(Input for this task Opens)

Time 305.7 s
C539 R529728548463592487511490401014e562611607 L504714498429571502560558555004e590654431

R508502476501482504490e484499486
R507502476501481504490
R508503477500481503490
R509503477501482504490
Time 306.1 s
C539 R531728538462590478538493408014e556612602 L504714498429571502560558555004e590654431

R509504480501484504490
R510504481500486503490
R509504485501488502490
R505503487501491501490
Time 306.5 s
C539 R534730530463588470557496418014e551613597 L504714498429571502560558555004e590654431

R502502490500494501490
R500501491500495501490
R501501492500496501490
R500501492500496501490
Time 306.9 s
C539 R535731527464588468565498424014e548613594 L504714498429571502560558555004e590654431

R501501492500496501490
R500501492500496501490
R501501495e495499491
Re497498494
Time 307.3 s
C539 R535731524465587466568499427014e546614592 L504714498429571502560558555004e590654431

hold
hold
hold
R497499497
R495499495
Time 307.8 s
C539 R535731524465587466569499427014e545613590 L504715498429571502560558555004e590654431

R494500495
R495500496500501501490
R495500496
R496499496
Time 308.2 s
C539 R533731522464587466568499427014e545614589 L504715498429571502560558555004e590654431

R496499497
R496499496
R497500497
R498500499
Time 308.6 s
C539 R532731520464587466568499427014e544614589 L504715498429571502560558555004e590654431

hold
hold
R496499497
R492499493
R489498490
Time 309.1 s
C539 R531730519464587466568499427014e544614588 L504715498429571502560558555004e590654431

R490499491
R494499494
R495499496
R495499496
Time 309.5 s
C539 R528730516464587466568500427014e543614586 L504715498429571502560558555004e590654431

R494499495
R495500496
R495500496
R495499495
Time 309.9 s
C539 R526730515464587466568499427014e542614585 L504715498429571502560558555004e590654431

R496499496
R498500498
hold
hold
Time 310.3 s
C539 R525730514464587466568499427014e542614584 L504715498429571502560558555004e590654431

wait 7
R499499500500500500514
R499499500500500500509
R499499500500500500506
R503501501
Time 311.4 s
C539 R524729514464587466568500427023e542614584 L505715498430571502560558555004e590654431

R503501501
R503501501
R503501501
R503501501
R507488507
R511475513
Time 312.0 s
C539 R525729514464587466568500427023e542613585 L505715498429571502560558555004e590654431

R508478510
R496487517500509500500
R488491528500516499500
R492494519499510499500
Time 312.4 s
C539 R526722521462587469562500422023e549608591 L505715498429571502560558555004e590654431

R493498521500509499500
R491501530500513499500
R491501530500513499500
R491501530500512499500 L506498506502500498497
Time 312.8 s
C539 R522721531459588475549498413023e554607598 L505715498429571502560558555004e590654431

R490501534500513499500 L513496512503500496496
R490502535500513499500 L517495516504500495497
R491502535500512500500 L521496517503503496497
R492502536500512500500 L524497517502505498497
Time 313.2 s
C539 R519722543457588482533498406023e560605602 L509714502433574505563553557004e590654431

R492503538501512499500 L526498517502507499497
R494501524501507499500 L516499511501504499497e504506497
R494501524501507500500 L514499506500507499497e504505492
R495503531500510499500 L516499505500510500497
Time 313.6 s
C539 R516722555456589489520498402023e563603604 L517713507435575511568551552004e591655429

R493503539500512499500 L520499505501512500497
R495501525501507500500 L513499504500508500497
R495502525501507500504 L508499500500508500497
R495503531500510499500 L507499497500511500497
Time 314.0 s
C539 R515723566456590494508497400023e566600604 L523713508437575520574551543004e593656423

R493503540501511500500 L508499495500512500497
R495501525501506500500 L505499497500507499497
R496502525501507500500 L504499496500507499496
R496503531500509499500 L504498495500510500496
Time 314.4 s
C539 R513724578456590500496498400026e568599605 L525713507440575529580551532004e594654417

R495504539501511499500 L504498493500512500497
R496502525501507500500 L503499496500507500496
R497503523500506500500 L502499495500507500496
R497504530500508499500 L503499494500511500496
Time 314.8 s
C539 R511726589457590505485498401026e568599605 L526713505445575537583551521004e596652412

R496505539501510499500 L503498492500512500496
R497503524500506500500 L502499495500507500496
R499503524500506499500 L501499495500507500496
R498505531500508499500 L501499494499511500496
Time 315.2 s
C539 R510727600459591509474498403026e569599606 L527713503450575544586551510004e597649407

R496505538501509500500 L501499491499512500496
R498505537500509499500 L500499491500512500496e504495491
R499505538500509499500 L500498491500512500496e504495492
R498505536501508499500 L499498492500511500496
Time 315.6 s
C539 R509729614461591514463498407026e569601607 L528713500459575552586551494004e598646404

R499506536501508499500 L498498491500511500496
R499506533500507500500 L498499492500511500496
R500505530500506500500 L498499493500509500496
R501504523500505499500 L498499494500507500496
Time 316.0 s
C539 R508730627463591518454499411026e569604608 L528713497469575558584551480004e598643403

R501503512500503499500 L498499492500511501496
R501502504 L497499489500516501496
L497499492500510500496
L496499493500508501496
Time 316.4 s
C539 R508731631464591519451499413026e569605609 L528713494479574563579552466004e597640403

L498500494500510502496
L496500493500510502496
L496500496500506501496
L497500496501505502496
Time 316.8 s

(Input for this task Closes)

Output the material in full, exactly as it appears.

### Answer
Time 305.7 s
C539 R529728548463592487511490401014e562611607 L504714498429571502560558555004e590654431

R508502476501482504490e484499486
R507502476501481504490
R508503477500481503490
R509503477501482504490
Time 306.1 s
C539 R531728538462590478538493408014e556612602 L504714498429571502560558555004e590654431

R509504480501484504490
R510504481500486503490
R509504485501488502490
R505503487501491501490
Time 306.5 s
C539 R534730530463588470557496418014e551613597 L504714498429571502560558555004e590654431

R502502490500494501490
R500501491500495501490
R501501492500496501490
R500501492500496501490
Time 306.9 s
C539 R535731527464588468565498424014e548613594 L504714498429571502560558555004e590654431

R501501492500496501490
R500501492500496501490
R501501495e495499491
Re497498494
Time 307.3 s
C539 R535731524465587466568499427014e546614592 L504714498429571502560558555004e590654431

hold
hold
hold
R497499497
R495499495
Time 307.8 s
C539 R535731524465587466569499427014e545613590 L504715498429571502560558555004e590654431

R494500495
R495500496500501501490
R495500496
R496499496
Time 308.2 s
C539 R533731522464587466568499427014e545614589 L504715498429571502560558555004e590654431

R496499497
R496499496
R497500497
R498500499
Time 308.6 s
C539 R532731520464587466568499427014e544614589 L504715498429571502560558555004e590654431

hold
hold
R496499497
R492499493
R489498490
Time 309.1 s
C539 R531730519464587466568499427014e544614588 L504715498429571502560558555004e590654431

R490499491
R494499494
R495499496
R495499496
Time 309.5 s
C539 R528730516464587466568500427014e543614586 L504715498429571502560558555004e590654431

R494499495
R495500496
R495500496
R495499495
Time 309.9 s
C539 R526730515464587466568499427014e542614585 L504715498429571502560558555004e590654431

R496499496
R498500498
hold
hold
Time 310.3 s
C539 R525730514464587466568499427014e542614584 L504715498429571502560558555004e590654431

wait 7
R499499500500500500514
R499499500500500500509
R499499500500500500506
R503501501
Time 311.4 s
C539 R524729514464587466568500427023e542614584 L505715498430571502560558555004e590654431

R503501501
R503501501
R503501501
R503501501
R507488507
R511475513
Time 312.0 s
C539 R525729514464587466568500427023e542613585 L505715498429571502560558555004e590654431

R508478510
R496487517500509500500
R488491528500516499500
R492494519499510499500
Time 312.4 s
C539 R526722521462587469562500422023e549608591 L505715498429571502560558555004e590654431

R493498521500509499500
R491501530500513499500
R491501530500513499500
R491501530500512499500 L506498506502500498497
Time 312.8 s
C539 R522721531459588475549498413023e554607598 L505715498429571502560558555004e590654431

R490501534500513499500 L513496512503500496496
R490502535500513499500 L517495516504500495497
R491502535500512500500 L521496517503503496497
R492502536500512500500 L524497517502505498497
Time 313.2 s
C539 R519722543457588482533498406023e560605602 L509714502433574505563553557004e590654431

R492503538501512499500 L526498517502507499497
R494501524501507499500 L516499511501504499497e504506497
R494501524501507500500 L514499506500507499497e504505492
R495503531500510499500 L516499505500510500497
Time 313.6 s
C539 R516722555456589489520498402023e563603604 L517713507435575511568551552004e591655429

R493503539500512499500 L520499505501512500497
R495501525501507500500 L513499504500508500497
R495502525501507500504 L508499500500508500497
R495503531500510499500 L507499497500511500497
Time 314.0 s
C539 R515723566456590494508497400023e566600604 L523713508437575520574551543004e593656423

R493503540501511500500 L508499495500512500497
R495501525501506500500 L505499497500507499497
R496502525501507500500 L504499496500507499496
R496503531500509499500 L504498495500510500496
Time 314.4 s
C539 R513724578456590500496498400026e568599605 L525713507440575529580551532004e594654417

R495504539501511499500 L504498493500512500497
R496502525501507500500 L503499496500507500496
R497503523500506500500 L502499495500507500496
R497504530500508499500 L503499494500511500496
Time 314.8 s
C539 R511726589457590505485498401026e568599605 L526713505445575537583551521004e596652412

R496505539501510499500 L503498492500512500496
R497503524500506500500 L502499495500507500496
R499503524500506499500 L501499495500507500496
R498505531500508499500 L501499494499511500496
Time 315.2 s
C539 R510727600459591509474498403026e569599606 L527713503450575544586551510004e597649407

R496505538501509500500 L501499491499512500496
R498505537500509499500 L500499491500512500496e504495491
R499505538500509499500 L500498491500512500496e504495492
R498505536501508499500 L499498492500511500496
Time 315.6 s
C539 R509729614461591514463498407026e569601607 L528713500459575552586551494004e598646404

R499506536501508499500 L498498491500511500496
R499506533500507500500 L498499492500511500496
R500505530500506500500 L498499493500509500496
R501504523500505499500 L498499494500507500496
Time 316.0 s
C539 R508730627463591518454499411026e569604608 L528713497469575558584551480004e598643403

R501503512500503499500 L498499492500511501496
R501502504 L497499489500516501496
L497499492500510500496
L496499493500508501496
Time 316.4 s
C539 R508731631464591519451499413026e569605609 L528713494479574563579552466004e597640403

L498500494500510502496
L496500493500510502496
L496500496500506501496
L497500496501505502496
Time 316.8 s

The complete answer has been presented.